說完,蕭亦歡將手中的數封書信一並呈上。待到眾人傳閱完畢,蕭靖蒼開口道:“亦歌,這些書信上麵確實是你的筆跡,書信中的內容也確實如歡兒所說,甚至猶有過之,你有什麼要辯解的嗎?”
蕭亦歌低頭,語氣卻仍如以往那般毫無波瀾:“孫兒暫時無需辯解,這些書信也確實是孫兒寫給景問才,孫兒與景問才也確實有所來往。”
“所以……你說這話的是承認你和景家有所勾結了嗎?”一道冰冷的聲音響徹大廳,另一個老人蕭靖窮睜開渾濁的雙眼,語氣之中帶著點點嚴厲,一股危險的氣息漸漸蔓延在議事廳中,一時議事廳中靜默無言,落針可聞。
蕭靖窮,蕭家定海神針般的存在,他將他的一生都奉獻給了蕭家,為了蕭家他可以做任何事。他平生最想看到的就是蕭家強盛,平生最恨的就是蕭家之人背叛蕭家。比如,當年的那個人;又比如,眼前的這個後輩。
“二爺爺此言差矣!”相比較於身旁那位被蕭靖窮威勢嚇到的蕭亦歡,蕭亦歌絲毫不受影響,言語間依舊從容,“孫兒承認自己與景問才有所來往,但這並不代表孫兒與景家有所勾結。所謂勾結,是指以暗中不正當的關係來謀害蕭家,可孫兒的所作所為卻是實實在在為蕭家牟利。”
“孫兒相信此時的片麵之言不足以取信兩位爺爺以及主位叔伯,待到二弟將他手中所有的證據全部拿出,孫兒自然會給出一個滿意的解釋,屆時若二爺爺還有不信,孫兒甘願受罰,無怨無悔。”
聽得蕭亦歌這番言語,蕭靖窮略一思慮,便收回了那股讓人喘息不得的威勢,重新閉上了雙眼,雙唇緩緩開合,清晰的聲音回蕩在議事廳中:“歡兒,繼續!”
“是!”蕭亦歡長長出了一口氣,剛剛那股氣勢真的讓他有種不能呼吸的感覺,一直以來,二爺爺給他的感覺都是一副半闔雙眼,沒睡醒的樣子,現在看來,這哪裏是半睡老人,分明是一頭臥虎,不動如山,動如雷震。

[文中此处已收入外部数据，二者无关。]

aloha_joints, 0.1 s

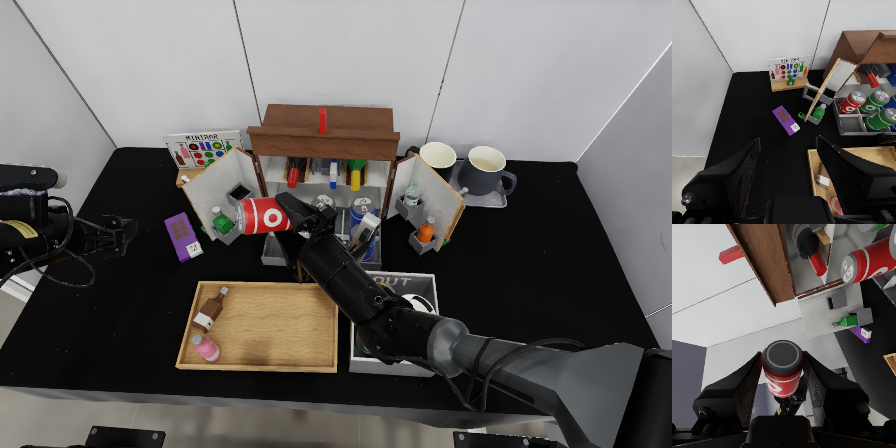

他繼續道:“除卻這些書信,還有今日,孫兒偶然前去酒樓,卻發現了意外的一幕。孫兒見到大哥正在宴請景家長孫景清源等人,一同的還有九陽宗百裏清名,杜家獨子杜逍以及最近重新名揚江湖的李仲雲之子,李淨痕。”
“嗯?”上方蕭煌臉色微微一變,道,“為何這些名門大派乃至景家的人進入我臨海之地我全然不知情,甚至連對方進入了杭州城也全然不知?”
“回稟大伯,此事是我壓下了,沒有讓下麵的人稟報。”蕭亦歌道。
初聞此言,蕭煌眉頭一皺,隨即又慢慢舒緩開來,他沒有像蕭靖窮那樣直接質問,因為他深知自己這位侄子的心性,說他勾結外族自己是斷然不信,否則當初自己也斷不會給他那麼大的權力。思慮至此,他臉上反而帶著一抹微笑道:“我相信亦歌你會給我一個滿意的答複!”
“亦歌自然不會讓大伯失望。”蕭亦歌道,旋即他轉向自己那位時時刻刻關心自己的“好弟弟”,問道:“不知二弟手中是否還有什麼亦歌私通景家的證據?若否,亦歌便要辯解了!”
“這便是亦歡手中的全部證據了!”蕭亦歡輕輕咬著牙道,看著眼前依舊平淡毫無慌張的臉,蕭亦歡心中早就嘶吼衝天,他不相信,如此鐵證如山,他怎能毫不變色,難道他還能翻盤?這不可能!私通景問才,庇護仇族,濫用職權。這其中無論哪一項都問罪不輕,他怎能逃過這劫?
“既然如此,孫兒就在這裏說一說我做出這一係列‘勾結外族’的舉動,緣由何來?”蕭亦歌站直了身子,言語自信滿滿,對比身旁正陷入內心交戰,麵色急劇變化的蕭亦歡來說,仿佛他才是問罪的人,而蕭亦歡才是那有罪之人。
“孫兒所做這一切無非是為了四個字--示好景家。其目的,也不過是為了四個字。”蕭亦歌麵帶輕笑,唇間緩緩吐字,“玄元重玉!”